Les effets de générations sont flagrants et mettent en lumière les évolutions sociales qui influencent le vote des jeunes comme le niveau d’étude, la religion par exemple.

De plus, les nouveaux modes d’expression politiques qui sont de plus en plus utilisés ces dernières années montrent que les jeunes sont intéressés par leur avenir, par la politique même s’ils ne se rendent pas aux urnes par la suite.

Analyser le vote des jeunes reste très difficile car il intéresse seulement depuis quelques décennies les historiens et sociologues politiques.

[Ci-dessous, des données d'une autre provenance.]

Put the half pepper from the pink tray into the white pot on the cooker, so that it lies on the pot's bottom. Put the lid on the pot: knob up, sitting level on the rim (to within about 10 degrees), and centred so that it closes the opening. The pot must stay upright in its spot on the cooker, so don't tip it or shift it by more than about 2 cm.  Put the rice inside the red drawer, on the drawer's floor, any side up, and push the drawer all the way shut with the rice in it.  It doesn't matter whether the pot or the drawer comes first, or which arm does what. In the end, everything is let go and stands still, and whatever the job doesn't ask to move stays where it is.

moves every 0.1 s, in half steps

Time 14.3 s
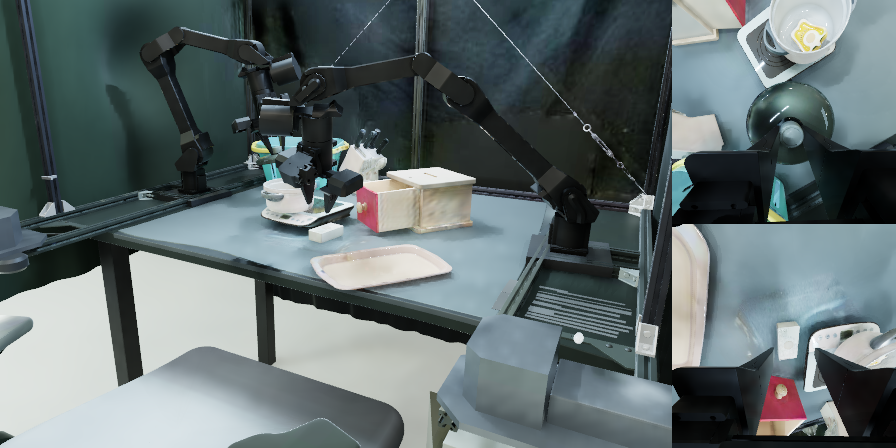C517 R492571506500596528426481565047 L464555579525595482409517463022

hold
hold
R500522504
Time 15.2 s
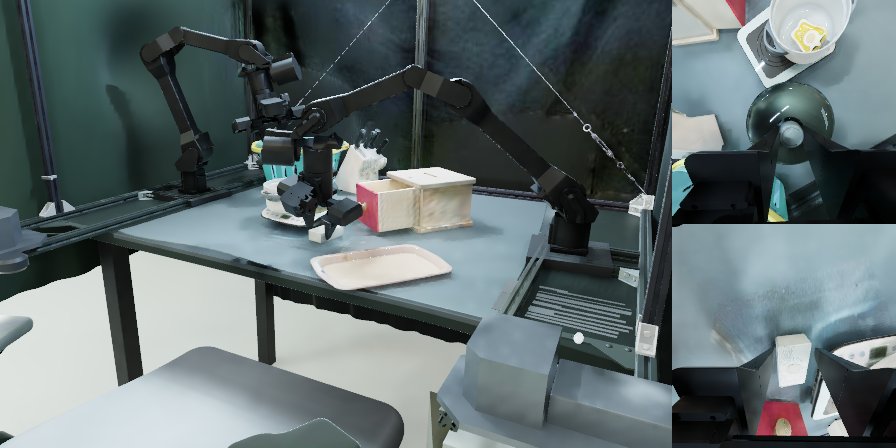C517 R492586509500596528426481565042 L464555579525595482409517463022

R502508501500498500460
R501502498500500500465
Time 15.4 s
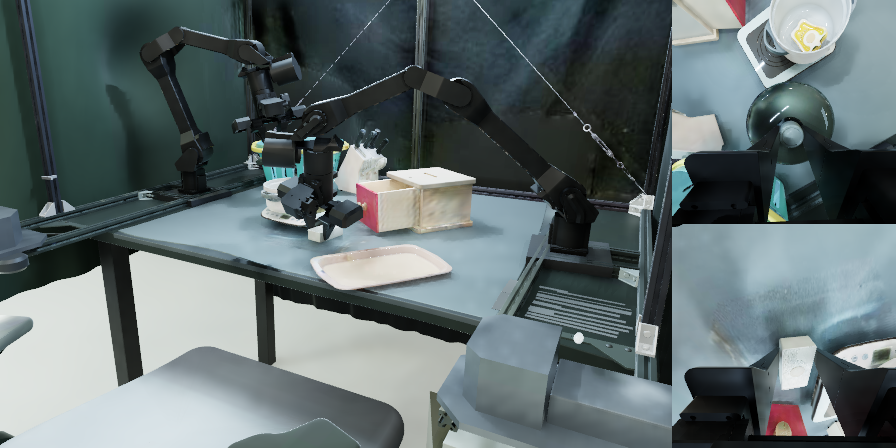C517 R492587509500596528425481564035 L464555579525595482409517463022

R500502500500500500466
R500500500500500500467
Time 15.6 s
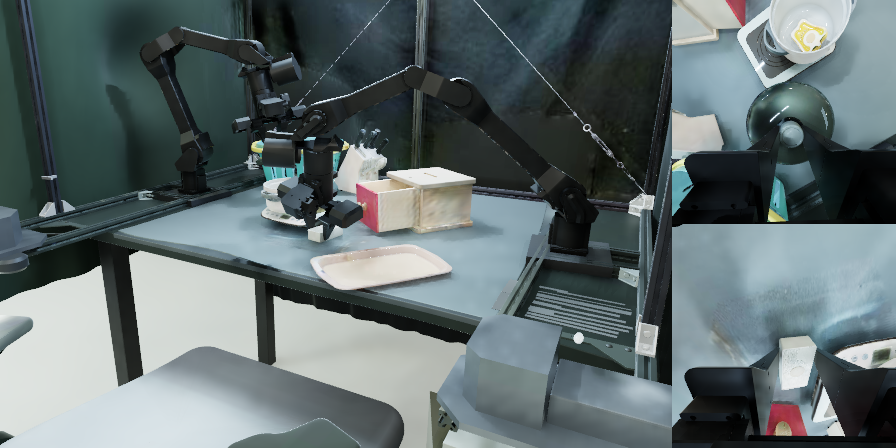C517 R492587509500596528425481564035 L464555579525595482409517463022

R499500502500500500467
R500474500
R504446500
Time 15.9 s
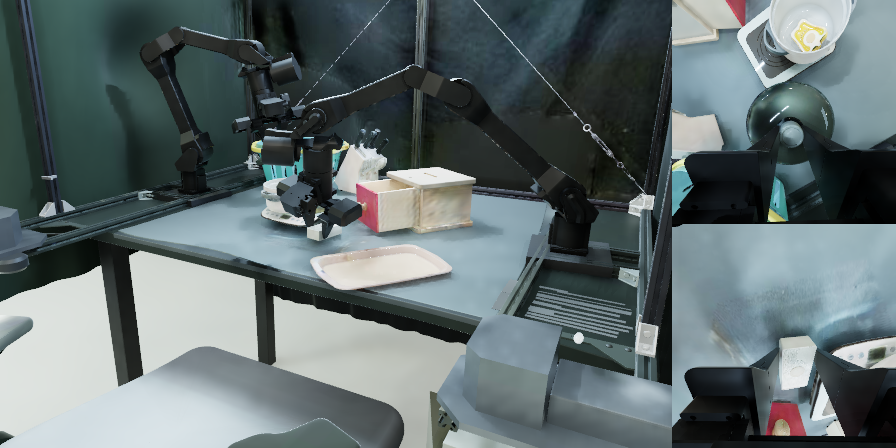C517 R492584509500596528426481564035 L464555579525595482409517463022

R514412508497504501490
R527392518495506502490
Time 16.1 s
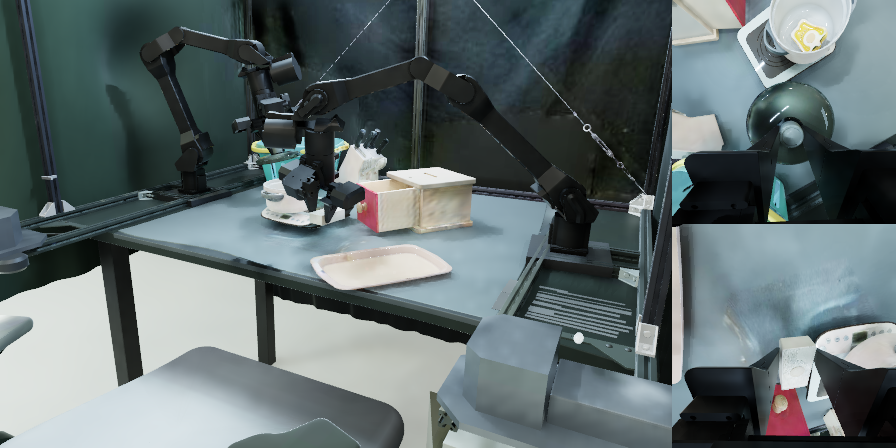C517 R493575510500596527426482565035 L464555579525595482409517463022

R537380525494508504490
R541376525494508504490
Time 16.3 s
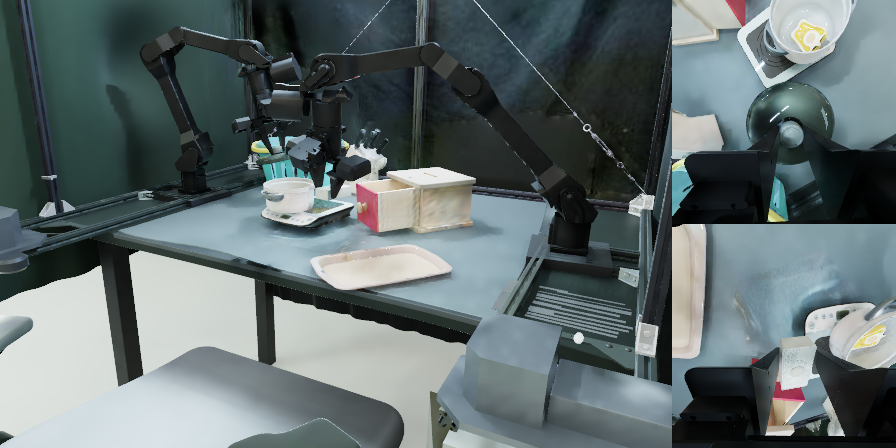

Le manque de données ne permet pas de faire une étude sur une longue période car c’est seulement depuis les années 1970 que l’effet de générations est véritablement étudié comme facteur a part entière de choix politiques. De nombreuses données entrent en ligne de compte et étudier un seul de ces facteurs ne rend pas compte de la réalité.

Le vote toute génération confondue est aussi soumis à l’effet de période qui reste important. Les changements qui interviennent dans la société ne marquent pas seulement les jeunes générations qui pourront expliquer leurs choix politiques mais marquent les générations plus âgées qui influenceront aussi leurs comportements.